CMap and GBrowse integration

Back to Top


INTRODUCTION

There has been considerable interest in integrating GBrowse and CMap. The solution presented here is to interweave their database schemas by merging the cmap_feature table (from CMap) and the fgroup table (from GBrowse). This enables features/groups from each to be referenced from each program.

The process of setting up an integrated is explained in this document.

Note: Currently the only RDBMS used in the integration is mysql.

Back to Top


CREATE THE DATABASE

There are several different ways to create the integrated database.

Fresh Install

If you are installing both for the first time, you can use the sql/cmap_gbrowse_create.mysql file. This will create a usable CMap database and also include the integraded GBrowse schema. For instructions on how to install a sql file, see INSTALL.pod.

You can also install the regular cmap database and use the following the "Previous Install" directions.

Previous CMap Install

If you currently have a CMap version of 0.13 or higher, don't panic. The database update is non-destructive to the CMap side. (If you are running and older version of CMap, you will need to upgrade first.)

Simply, run the upgrade sql script, sql/cmap_gbrowse.adapt.mysql. This will add the GBrowse tables and the new columns in the CMap tables.

    Example:
        $ mysql CMAP_GBROWSE < sql/cmap_gbrowse.adapt.mysql

Create Database Using bp_load_gff.pl or bp_bulk_load_gff.pl

You will need a recent version of bioperl-live from cvs.

If you wish to import GBrowse data first (and use that data to populate the CMap side), you can use either of these loaders; bp_load_gff.pl or bp_bulk_load_gff.pl. These programs can create the database while they import data.

You must specify mysqlcmap as the adaptor.

    Examples:
        $ bp_bulk_load_gff.pl -d dbi:mysql:db_name  -a mysqlcmap --create yeast_data.gff
        $ bp_load_gff.pl -d dbi:mysql:db_name -a dbi::mysqlcmap --create yeast_data.gff

Back to Top


CONFIGURING CMAP

Starting with a regular CMap config, configuring for integration can be fun and easy. (If you need help with the CMap configuration part, please see ADMINISTRATION.pl in the docs folder.)

New Fields

The following fields need to be added to the individual config file for this data source.

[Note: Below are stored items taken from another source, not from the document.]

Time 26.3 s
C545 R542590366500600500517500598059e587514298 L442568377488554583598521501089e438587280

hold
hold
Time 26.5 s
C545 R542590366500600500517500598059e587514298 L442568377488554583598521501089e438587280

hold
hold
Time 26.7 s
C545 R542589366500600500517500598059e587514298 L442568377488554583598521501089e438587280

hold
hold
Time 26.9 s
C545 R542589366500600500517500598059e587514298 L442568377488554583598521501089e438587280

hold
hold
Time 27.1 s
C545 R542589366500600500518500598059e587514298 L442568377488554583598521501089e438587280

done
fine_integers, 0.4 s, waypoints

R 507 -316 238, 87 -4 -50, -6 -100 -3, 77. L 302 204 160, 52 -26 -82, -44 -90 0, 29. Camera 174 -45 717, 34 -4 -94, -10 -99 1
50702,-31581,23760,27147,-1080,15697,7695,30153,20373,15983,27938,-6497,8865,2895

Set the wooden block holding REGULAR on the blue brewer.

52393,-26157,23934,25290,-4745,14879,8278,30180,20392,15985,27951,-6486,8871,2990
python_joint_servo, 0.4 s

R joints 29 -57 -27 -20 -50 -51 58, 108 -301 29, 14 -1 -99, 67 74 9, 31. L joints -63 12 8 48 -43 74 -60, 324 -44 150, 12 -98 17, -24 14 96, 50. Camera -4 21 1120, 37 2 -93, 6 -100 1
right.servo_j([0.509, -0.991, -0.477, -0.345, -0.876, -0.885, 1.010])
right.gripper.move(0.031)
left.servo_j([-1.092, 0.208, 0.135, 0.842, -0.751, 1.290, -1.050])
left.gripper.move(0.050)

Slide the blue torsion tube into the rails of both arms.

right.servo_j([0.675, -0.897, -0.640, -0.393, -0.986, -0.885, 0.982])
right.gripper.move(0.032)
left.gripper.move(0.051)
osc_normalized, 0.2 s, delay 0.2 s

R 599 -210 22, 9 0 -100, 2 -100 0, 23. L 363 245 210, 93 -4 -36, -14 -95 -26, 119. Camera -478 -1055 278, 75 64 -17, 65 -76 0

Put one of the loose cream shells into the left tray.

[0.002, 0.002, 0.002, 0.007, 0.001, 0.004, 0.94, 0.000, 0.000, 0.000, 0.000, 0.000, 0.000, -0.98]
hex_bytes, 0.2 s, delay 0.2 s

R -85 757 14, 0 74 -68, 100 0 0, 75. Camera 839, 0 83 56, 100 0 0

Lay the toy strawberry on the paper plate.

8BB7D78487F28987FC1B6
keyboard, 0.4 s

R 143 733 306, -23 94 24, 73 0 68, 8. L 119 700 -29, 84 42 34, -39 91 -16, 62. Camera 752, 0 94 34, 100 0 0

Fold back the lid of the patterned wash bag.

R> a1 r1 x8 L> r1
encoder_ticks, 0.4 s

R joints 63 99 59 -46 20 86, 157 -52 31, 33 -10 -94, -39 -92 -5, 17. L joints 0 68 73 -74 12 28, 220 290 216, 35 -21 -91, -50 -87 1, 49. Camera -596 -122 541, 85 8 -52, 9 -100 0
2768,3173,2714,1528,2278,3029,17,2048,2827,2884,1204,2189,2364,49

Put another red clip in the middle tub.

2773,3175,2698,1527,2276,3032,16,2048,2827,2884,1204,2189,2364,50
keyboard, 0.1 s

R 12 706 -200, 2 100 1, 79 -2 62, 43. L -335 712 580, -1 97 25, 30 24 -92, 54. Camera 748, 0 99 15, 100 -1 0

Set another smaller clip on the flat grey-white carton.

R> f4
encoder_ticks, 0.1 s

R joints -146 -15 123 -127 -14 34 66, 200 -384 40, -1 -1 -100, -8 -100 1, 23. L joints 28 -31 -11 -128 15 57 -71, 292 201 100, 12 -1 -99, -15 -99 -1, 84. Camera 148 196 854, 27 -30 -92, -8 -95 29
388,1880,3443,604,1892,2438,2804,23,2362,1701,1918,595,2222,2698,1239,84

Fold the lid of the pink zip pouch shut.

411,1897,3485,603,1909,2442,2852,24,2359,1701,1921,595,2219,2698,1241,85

The following is an example of how that would look.

    #
    # The database includes gbrowse tables.
    #
    gbrowse_compatible 1
    #
    # The GBrowse class that a map will have.
    #
    gbrowse_default_map_class CMap_Map
    #
    # The CMap feature_type_acc that a map "feature" will have.
    #
    gbrowse_default_map_feature_type_acc gbrowse_map
    <feature_type gbrowse_map>
        feature_type_acc gbrowse_map
        feature_type GBrowse Map
        default_rank 10
        color
        shape in-triangle
        drawing_lane 10
        drawing_priority 1
    </feature_type>

Modifying Feature Types

    Example:
    <feature_type read>
        feature_type_acc read
        feature_type Read
        default_rank 3
        shape out-triangle
        drawing_lane 3
        drawing_priority 1
        gbrowse_class read
        gbrowse_ftype Read
    </feature_type>

Modifying Map Types

    Example:
    <map_type sequence>
        map_type_acc sequence
        map_type Sequence
        map_units bp
        is_relational_map
        width 1
        shape span
        color
        display_order 1
        gbrowse_ftype Sequence
    </map_type>

Back to Top


CONFIGURING GBROWSE

To use the integrated database, you must select the dbi::mysqlcmap adaptor as in the following example.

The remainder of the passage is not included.